Muitas obras criadas a partir de regimes totalitários são como a flor que rompe o asfalto – não a feia como cantou Carlos Drummond de Andrade –, a bela,  corada, valente, sofrida e arrebatadora flor. Assim são Levantado do chão e O Dia dos Prodígios, de José Saramago e Lídia Jorge, respectivamente. Romances não apenas inspirados a partir da Revolução dos Cravos como também deflagradores de outras revoluções. Envolve os leitores nas mais diversas paixões, levando-os do estado de incompreensão ao encantamento, de indignação à esperança.

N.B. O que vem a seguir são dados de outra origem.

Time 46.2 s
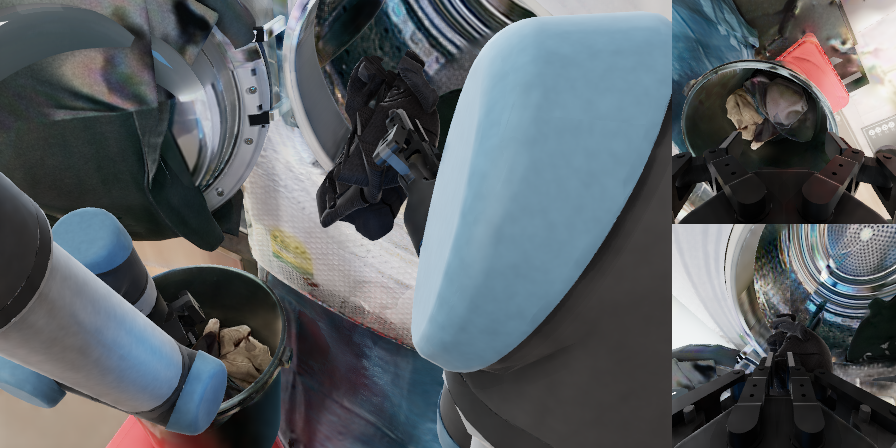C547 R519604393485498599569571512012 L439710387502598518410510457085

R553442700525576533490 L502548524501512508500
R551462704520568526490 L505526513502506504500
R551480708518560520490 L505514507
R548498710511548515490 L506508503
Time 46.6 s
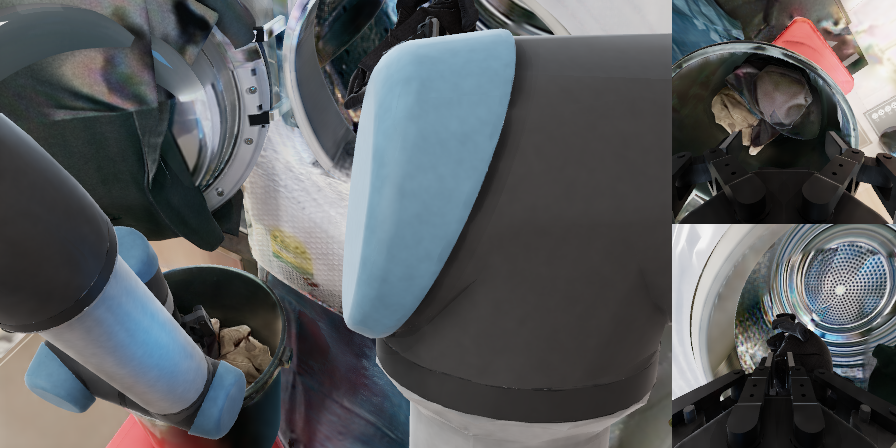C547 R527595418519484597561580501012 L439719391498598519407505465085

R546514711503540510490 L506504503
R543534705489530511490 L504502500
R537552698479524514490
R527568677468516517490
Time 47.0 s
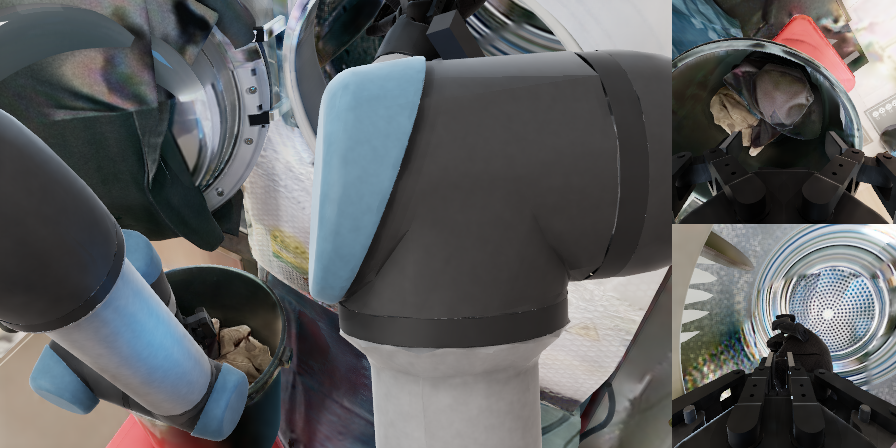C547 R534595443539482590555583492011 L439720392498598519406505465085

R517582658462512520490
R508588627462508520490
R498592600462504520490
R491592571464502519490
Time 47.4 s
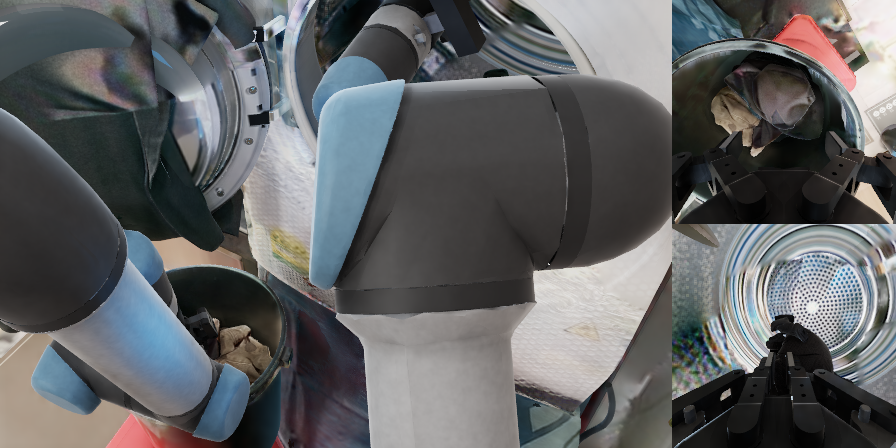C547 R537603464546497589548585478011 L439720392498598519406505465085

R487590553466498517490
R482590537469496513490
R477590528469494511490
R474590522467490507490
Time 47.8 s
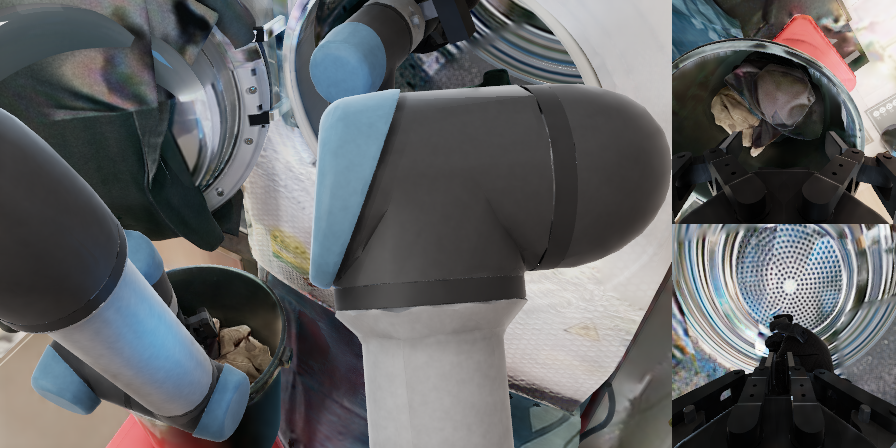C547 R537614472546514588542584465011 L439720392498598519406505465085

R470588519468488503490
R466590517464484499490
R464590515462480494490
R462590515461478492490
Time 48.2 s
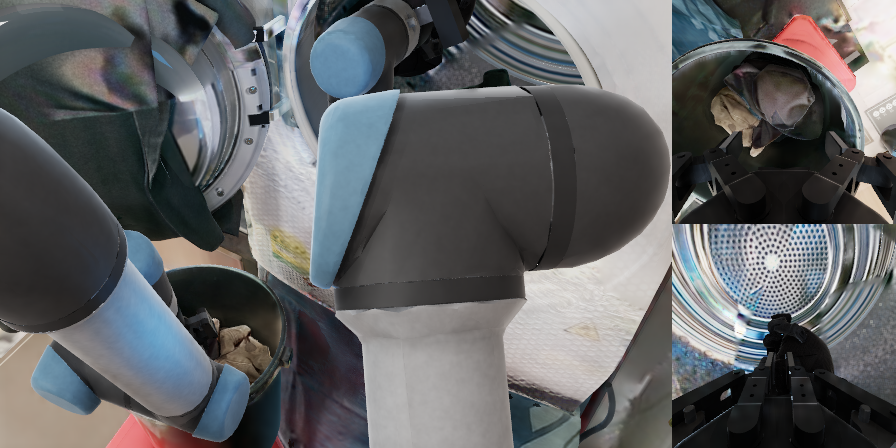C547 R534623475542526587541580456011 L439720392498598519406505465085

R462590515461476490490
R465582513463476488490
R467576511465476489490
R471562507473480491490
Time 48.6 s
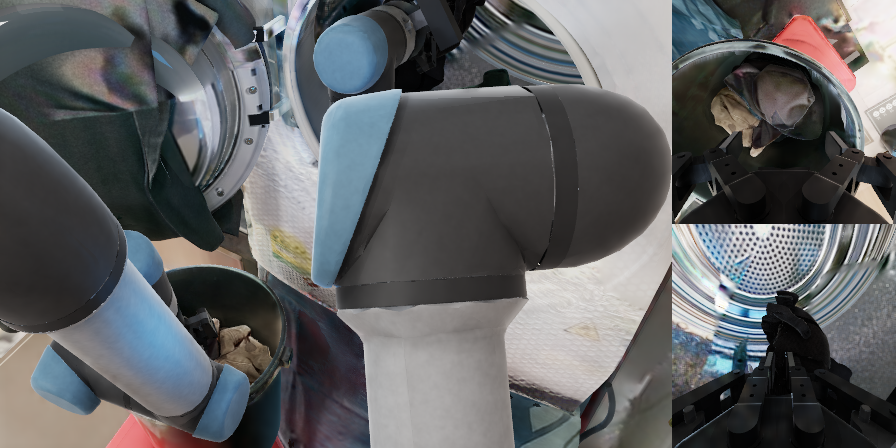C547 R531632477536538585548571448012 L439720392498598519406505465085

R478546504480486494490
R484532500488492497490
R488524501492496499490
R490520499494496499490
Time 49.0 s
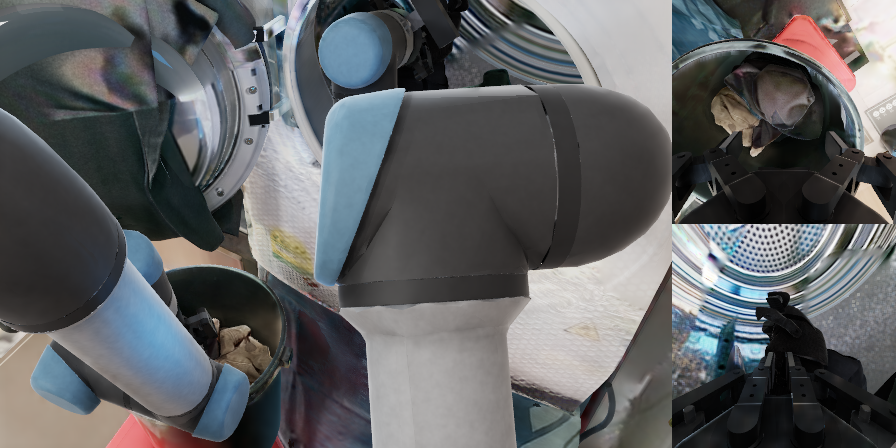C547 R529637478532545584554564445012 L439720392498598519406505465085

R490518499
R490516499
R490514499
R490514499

Chorando as lágrimas de João Mau-Tempo quando cativo do Latifúndio ou as de Maria Adelaide diante da festa dos soldados floridos. Desiludindo-se como Jesuína Palha sem seus heróis ou reagindo como Branca quando regurgita a própria vida antes engolida pelas violências de José Pássaro, nascido “de pés virados”. Todos personagens das obras aqui experimentadas.

Dois escritores que trazem frescor e se rebelam contra o contexto literário da época. Ele reinventa, faz da grandeza parágrafos, traz fluidez e a língua dos lavradores. A pontuação é subversiva, vírgula em vez de pontos finais, porque a paisagem nunca acaba. E letras maiúsculas em vez de travessão, porque a palavra é direito, não permissão. Coroa rei o narrador – que reflete, ironiza, conta o desfecho antes do fim, recua e avança assim do nada. Ela, ainda mais audaciosa, fez um romance bipolar, ora dramático ora lírico. Com uma narrativa polifônica, em que “a voz do povo é a voz de Deus”. O narrador um fiel com pouca autonomia. É preciso tomar cuidado com os desentendimentos, aqui também falta travessão e às vezes parece dia de feira, cabendo ao leitor ser mediador da confusão.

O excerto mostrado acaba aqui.